In contrast to the β1 and β2 coefficients from the pooled OLS estimations (table 4) and RE

(table 5 V), the FE model fails to reject hypothesis 1 and 2 on a 5% significance level. The most complete specification is estimation IV, which indicates a negative relationship between TRR and banks loan growth, and a change in the relationship in the post-2011 period, though the coefficients are not is sufficiently large to allow for any inference. Furthermore, the very marginal β3 coefficient suggests that there is no non-linearity in the explanatory variable. The

null hypothesis 3 is therefore not rejected either. The conclusions remain the same when TRR2 is used as the banks’ risk-taking proxy, see estimation V. The results from estimation VI show a strong negative effect between TRR1 and loan growth, although the Hausman test has stressed the use of fixed effects instead of random effects.

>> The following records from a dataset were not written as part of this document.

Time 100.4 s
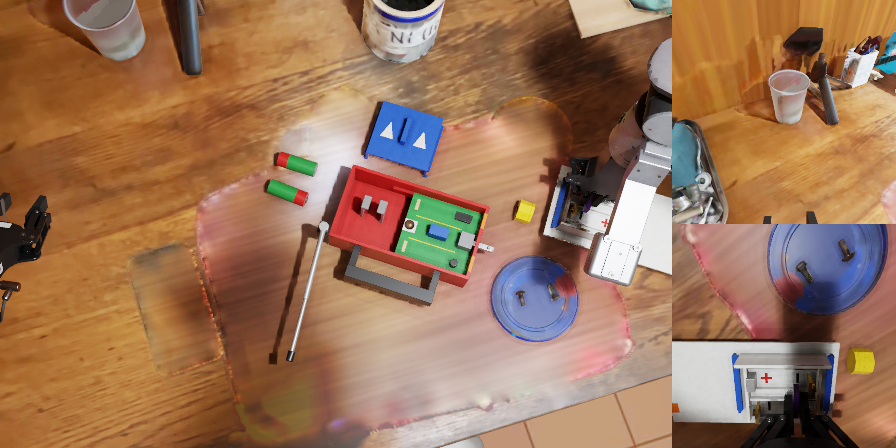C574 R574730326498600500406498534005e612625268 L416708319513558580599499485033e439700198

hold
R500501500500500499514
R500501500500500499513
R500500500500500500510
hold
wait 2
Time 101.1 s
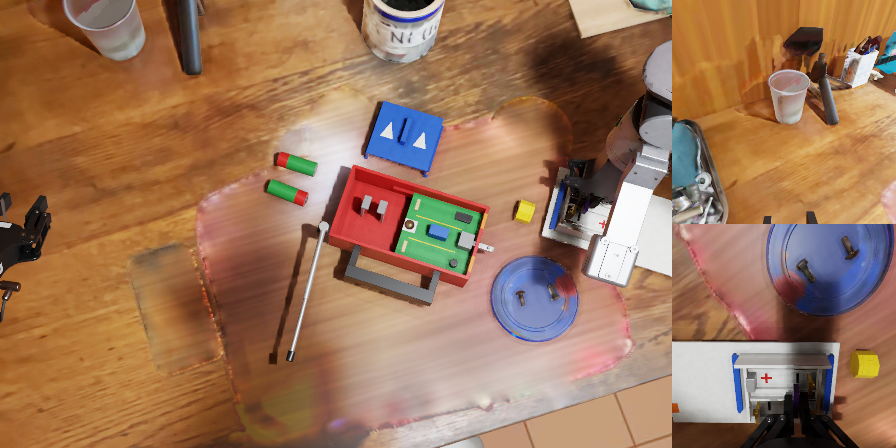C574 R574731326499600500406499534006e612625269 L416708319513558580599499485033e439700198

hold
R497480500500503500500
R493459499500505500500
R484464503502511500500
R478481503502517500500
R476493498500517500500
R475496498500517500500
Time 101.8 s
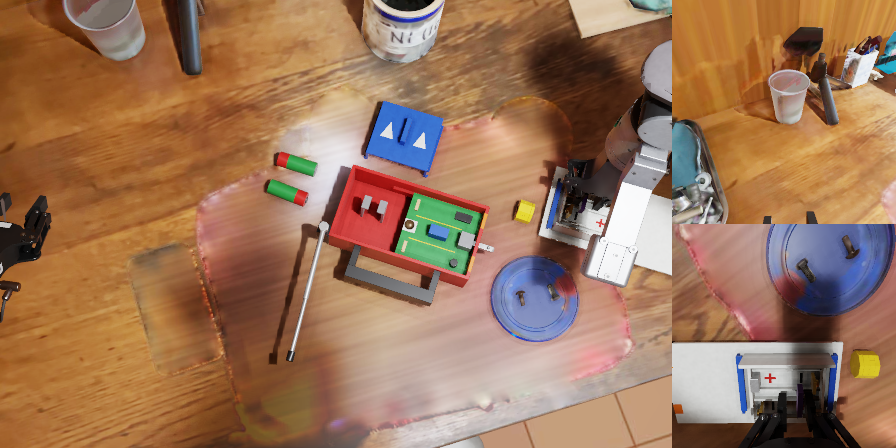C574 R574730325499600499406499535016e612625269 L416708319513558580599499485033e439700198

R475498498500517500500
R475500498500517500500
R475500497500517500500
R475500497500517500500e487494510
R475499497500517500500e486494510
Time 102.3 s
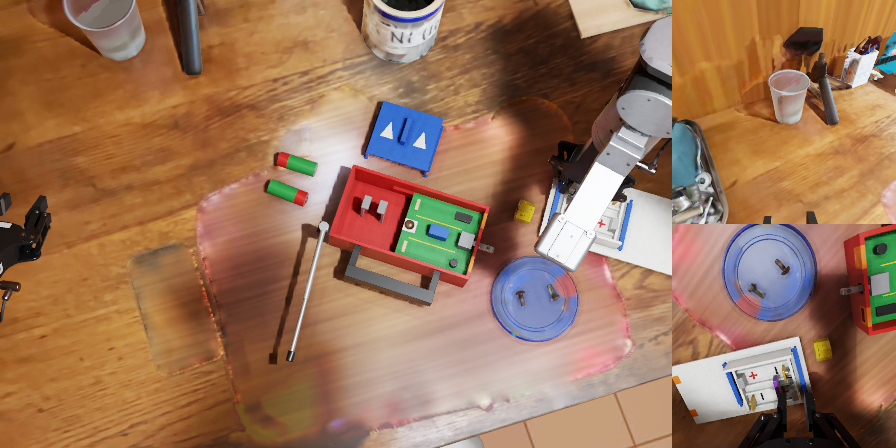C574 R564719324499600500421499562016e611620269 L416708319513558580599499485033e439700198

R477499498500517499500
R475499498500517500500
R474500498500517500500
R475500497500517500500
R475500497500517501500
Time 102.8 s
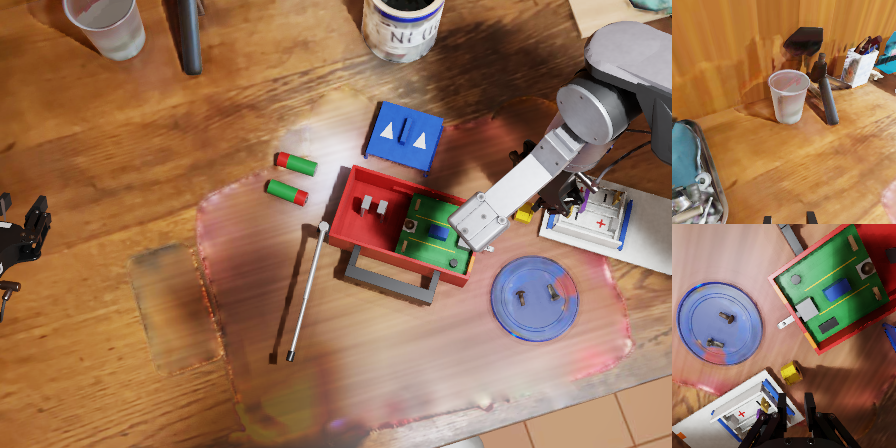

In addition to the change in the key explanatory variables, there are noticeable differences in the coefficients for banks’ total assets and the interest rate term. Whilst the pooled OLS and RE estimations show a moderate negative relationship between a bank’s size and loan growth, the relationship turns strongly positive in the FE estimations. Given the substantial change between the RE (regression V) and FE output, which both account for unobserved heterogeneity, this effect is likely to be attributable to an omitted variable that is correlated with banks’ total asset base.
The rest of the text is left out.